Why Public AI Is Not Designed for Sensitive Data


Systems like Copilot or ChatGPT belong to the category of Public AI.

These systems are designed to:

  • Work with plain text
  • Process data within their platform
  • Deliver fast results

However, they are not built to process highly sensitive data under strict regulatory requirements.

This means:

  • If data is protected, it cannot be used
  • If it is to be used, it must be exposed

A classic trade-off.

 

The Next Evolution: Confidential AI


This is where a concept comes into play that is gaining significant importance:

Confidential AI

The idea is simple — but powerful:

Sensitive data remains protected and can still be used by AI.

 

How Confidential AI Works


Confidential AI is based on three core principles:

  1. Encryption remains in place
    Data stays protected and is only exposed in a controlled way for AI processing.
  2. Key control remains with the company
    The company decides when and how data is used.
  3. Processing takes place in controlled environments
    AI operates in isolated, secure execution environments.

The result:

Data is processed without companies losing control.

 

Why Cloud Encryption Is the Foundation


Confidential AI only works if one key requirement is met:

Data must already be protected.

This is where cloud encryption comes into play.

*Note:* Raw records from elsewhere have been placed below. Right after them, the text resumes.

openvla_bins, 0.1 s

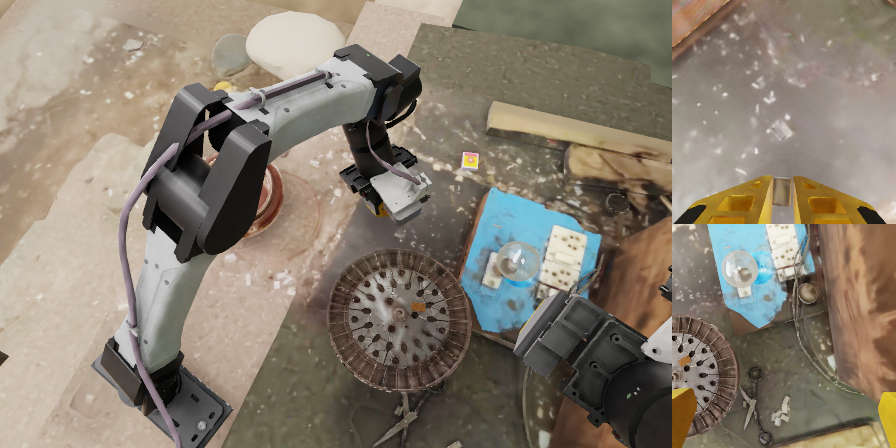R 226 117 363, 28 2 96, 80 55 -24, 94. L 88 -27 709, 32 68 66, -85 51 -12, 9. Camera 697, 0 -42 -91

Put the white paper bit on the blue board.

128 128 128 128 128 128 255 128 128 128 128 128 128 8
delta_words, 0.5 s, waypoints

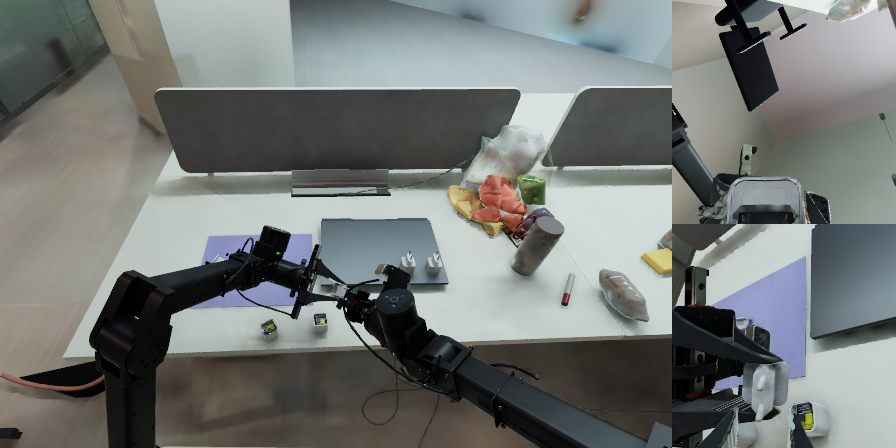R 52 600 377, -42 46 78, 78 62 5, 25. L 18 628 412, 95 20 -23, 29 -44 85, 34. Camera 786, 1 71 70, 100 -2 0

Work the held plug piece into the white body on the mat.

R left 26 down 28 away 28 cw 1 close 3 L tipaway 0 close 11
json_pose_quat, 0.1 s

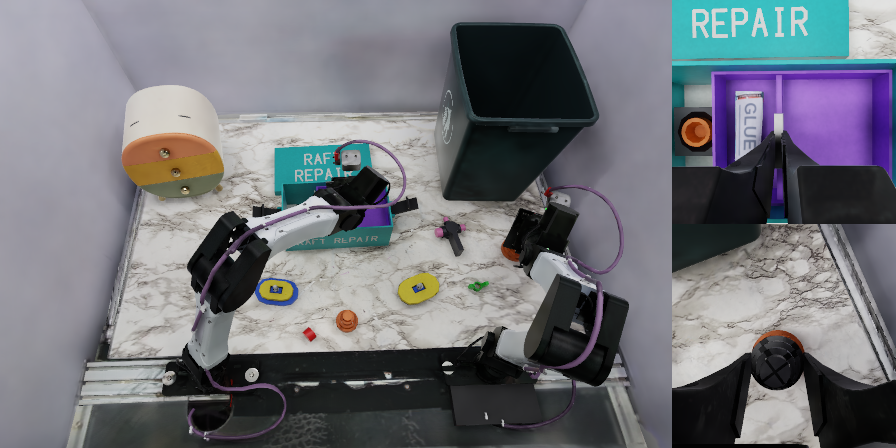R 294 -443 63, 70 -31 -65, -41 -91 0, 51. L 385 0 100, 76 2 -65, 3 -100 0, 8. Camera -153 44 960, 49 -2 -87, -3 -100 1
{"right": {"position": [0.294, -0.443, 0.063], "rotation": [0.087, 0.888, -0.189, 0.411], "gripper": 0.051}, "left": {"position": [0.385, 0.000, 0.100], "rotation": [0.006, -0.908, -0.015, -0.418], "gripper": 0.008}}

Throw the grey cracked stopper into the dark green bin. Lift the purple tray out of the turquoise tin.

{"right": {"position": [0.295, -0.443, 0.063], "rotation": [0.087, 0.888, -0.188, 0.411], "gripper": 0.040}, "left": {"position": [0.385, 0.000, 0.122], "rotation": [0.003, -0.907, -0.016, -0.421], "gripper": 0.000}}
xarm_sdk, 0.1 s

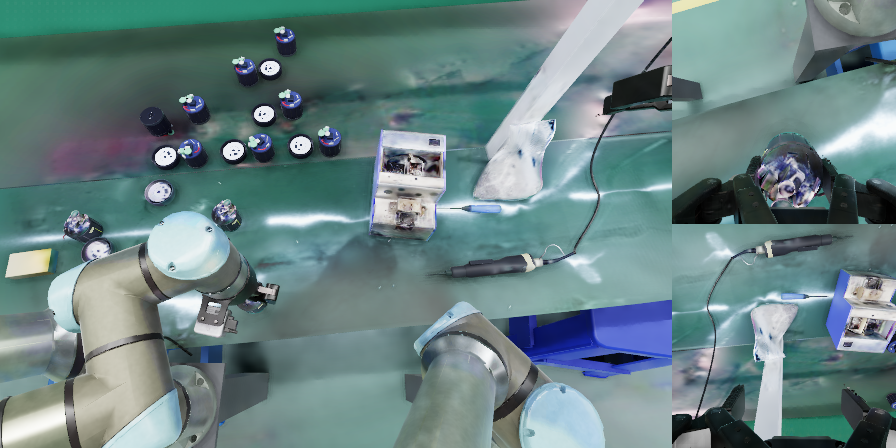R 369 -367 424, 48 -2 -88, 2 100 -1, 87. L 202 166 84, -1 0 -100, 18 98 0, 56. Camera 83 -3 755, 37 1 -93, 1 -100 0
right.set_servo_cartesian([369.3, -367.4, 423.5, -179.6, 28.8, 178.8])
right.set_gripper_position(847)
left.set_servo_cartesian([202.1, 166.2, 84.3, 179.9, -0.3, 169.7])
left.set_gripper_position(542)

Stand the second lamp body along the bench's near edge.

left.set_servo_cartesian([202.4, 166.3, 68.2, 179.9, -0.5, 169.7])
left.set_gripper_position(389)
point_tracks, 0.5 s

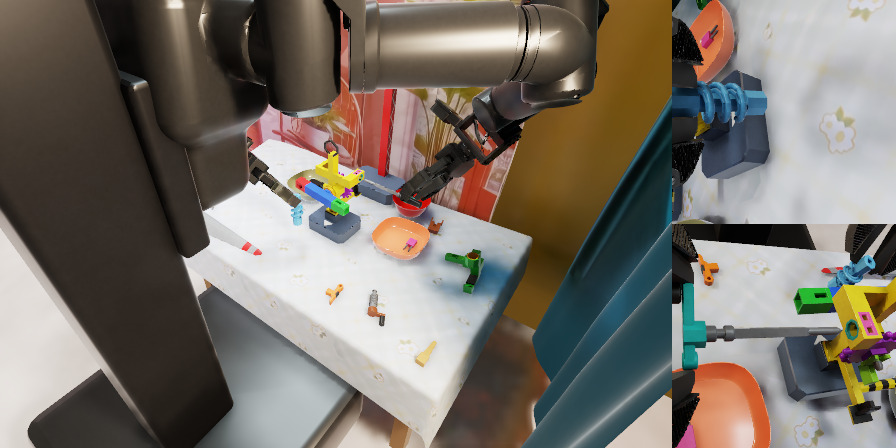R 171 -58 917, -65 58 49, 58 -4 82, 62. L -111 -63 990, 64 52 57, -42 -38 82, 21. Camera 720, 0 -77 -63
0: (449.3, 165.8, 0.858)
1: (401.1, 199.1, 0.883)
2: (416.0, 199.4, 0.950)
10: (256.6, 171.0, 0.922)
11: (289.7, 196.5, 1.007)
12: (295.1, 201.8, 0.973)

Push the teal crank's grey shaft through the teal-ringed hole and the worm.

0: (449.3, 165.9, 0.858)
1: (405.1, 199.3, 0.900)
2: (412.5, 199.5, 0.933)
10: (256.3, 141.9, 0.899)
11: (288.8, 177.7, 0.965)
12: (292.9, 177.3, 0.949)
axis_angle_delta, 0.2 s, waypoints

A solution like eperi sEcure ensures that:

  • Data is stored encrypted in the cloud
  • Keys are not held by the cloud provider
  • Access is technically controlled

This creates the foundation for:

  • Secure Copilot usage
  • Confidential AI

 

A New Model for AI in the Enterprise


Combining both approaches leads to a clear model:

Layer 1: Copilot (Public AI)

  • Use for non-sensitive data
  • Fast productivity gains
  • No use for sensitive content

Layer 2: Confidential AI

  • Use for sensitive data
  • Controlled processing
  • Full data sovereignty

This model is not only technically sound — it is becoming a best practice.

 

What Companies Should Do Now


Introducing Copilot is not just an IT project — it is a strategic decision.

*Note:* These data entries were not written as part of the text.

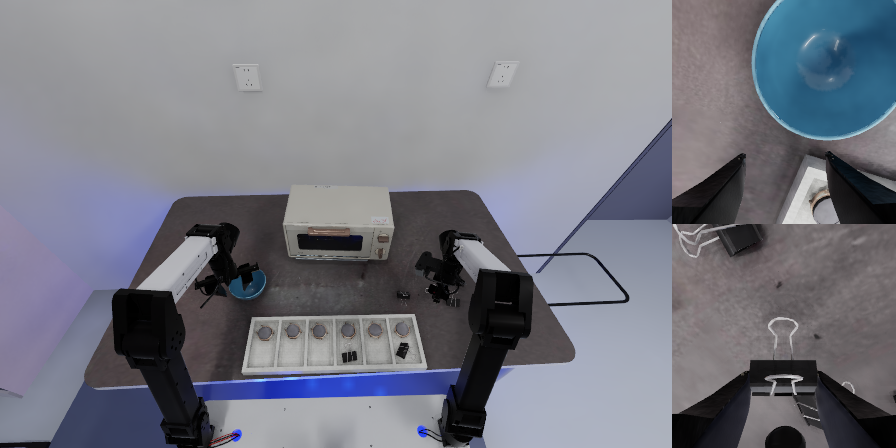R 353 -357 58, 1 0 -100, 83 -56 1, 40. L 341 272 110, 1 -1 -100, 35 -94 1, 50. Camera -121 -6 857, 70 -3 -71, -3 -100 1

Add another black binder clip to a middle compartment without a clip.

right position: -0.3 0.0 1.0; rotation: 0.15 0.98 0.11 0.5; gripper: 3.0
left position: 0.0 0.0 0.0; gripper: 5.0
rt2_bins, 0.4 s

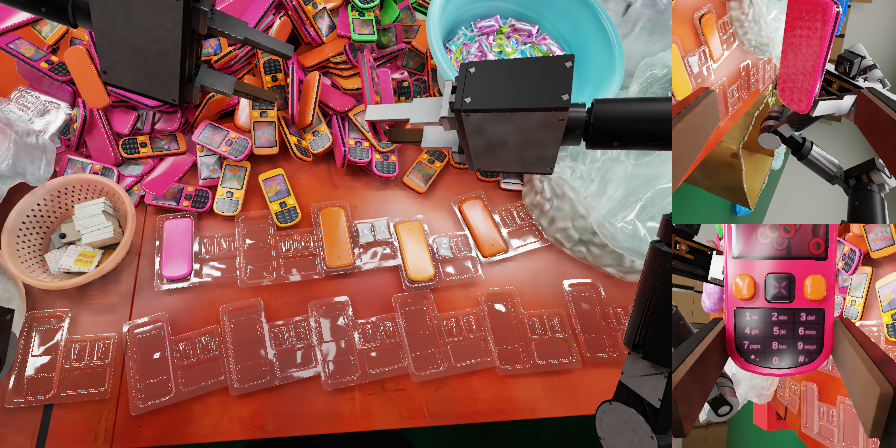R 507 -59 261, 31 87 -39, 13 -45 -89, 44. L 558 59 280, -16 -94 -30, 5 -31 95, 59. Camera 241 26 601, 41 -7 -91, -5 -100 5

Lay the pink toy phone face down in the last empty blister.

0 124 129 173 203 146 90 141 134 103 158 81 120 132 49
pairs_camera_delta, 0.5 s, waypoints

Companies should ask themselves three key questions:

  1. Which data can be processed by AI?
  2. Which data must remain protected?
  3. Which architecture supports both?

This is the real challenge.

 

Conclusion: Use AI Without Losing Control


Microsoft Copilot and other public AI models are powerful tools. They will fundamentally change how we work.

But with this new technology comes a new responsibility:

Data must be protected — not only organizationally, but technically.

The good news:

Companies do not have to choose between innovation and security.

With the right architecture, both are possible:

  • Copilot for productivity
  • Encryption for protection
  • Confidential AI for sensitive data

Or in other words:

The future does not belong to Public AI — it belongs to Confidential AI.